Take #2: The Mets had a bad season

This season was a failure.

(OK calm the hell down and notice the title of this article and go read this one and then come back.)

If you look at it, the failure begins with Steve Cohen’s seeming unwillingness to call Ohtani’s agent.  What kind of WannaBeGeorgeSteinbrenner doesn’t even TRY to get Ohtani.  Well, Ohtani is in the World Series and the Mets aren’t.

The Mets won the THIRD Wild Card.   What are you going to do, hang a “NLDS Championship” banner at Citi Field?   That’s kind of lame.  Just let it be a nice unexpected summer, but it doesn’t deserve to make the wall.

How do I define success?  Win the World Series (while nicely dressed.)

It took me about an hour last night to remember what happened between the Braves doubleheader and the Phillies series.  Oh yeah, a three game series against the Brewers.  The one in which Pete Alonso got jammed but he’s such a giant that the ball happened to barely make it to the smallest part of the park and a legend was made.   It wasn’t exactly Carlton Fisk.

I believe it was Anthony S (@RealMetman) on twitter who last week used the word “gimmick.”  The 2024 Mets were a gimmick team.   Sure we made weiner jokes, and the Grimace was fun, and I’m not sure anyone who isn’t on the Mets actually gave a hoot about OMG but whatever.

It seemed like after August 1st every other team decided to be inept.  No matter who the Mets played, the opponent was unable to play 9 innings of baseball (see the Braves weekend and the Brewers and Phillies series for  good examples).   So the Gimmicks somehow kept going, scaring by on tape and glue and luck, inept opponent bullpens, and Pete Alonso getting jammed.
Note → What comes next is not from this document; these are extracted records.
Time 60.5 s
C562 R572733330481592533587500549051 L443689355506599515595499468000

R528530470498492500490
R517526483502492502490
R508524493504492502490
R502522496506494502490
Then the Mets ran into Ohtani and the Dodgers.

The whole point of having Steve Cohen was to sign the premier Free Agents, wasn’t it?   We weren’t supposed to play Moneyball while David Stearns looks smug.

Did the Mets win the World Series?  No.   It’s another failed season.    This list is getting long.

1987, 1988, 1989, 1990, 1991, 1992, 1993, 1994*, 1995, 1996, 1997, 1998, 1999, 2000, 2001, 2002, 2003, 2004, 2005, 2006, 2007, 2008, 2009, 2010, 2011, 2012, 2013, 2014, 2015, 2016, 2017, 2018, 2019, 2020, 2021, 2022, 2023, 2024.

Oh, and just to kick you in the shins Steve –  Brand Y across town, they are in the World Series.

 

Take #1: The Mets had a good season

Somewhere along the way, everyone forgot that this year was part of The Secret Rebuild.   Second Choice Manager Carlos Mendoza who looked like he might not make it to May 1st, might as well be named Manager For Life now (players like him, and he can handle the media, and the results were there.).

While I have made it no secret that I did not like some of the humans who were the 2024 Mets, I am happy for those of you who had a great summer.  These are definitely not MY Mets, but they are somebody’s Mets, and I really hope you enjoyed the ride.  You got to enjoy three weeks of October baseball, which even in the era of 40% of teams making the playoffs is kinda rare here in Queens.

Take it in, enjoy the moment.  Celebrate the great unexpected ride you got to take.   I have preached to my children (really) to always enjoy the good moments, as you never know what life will bring.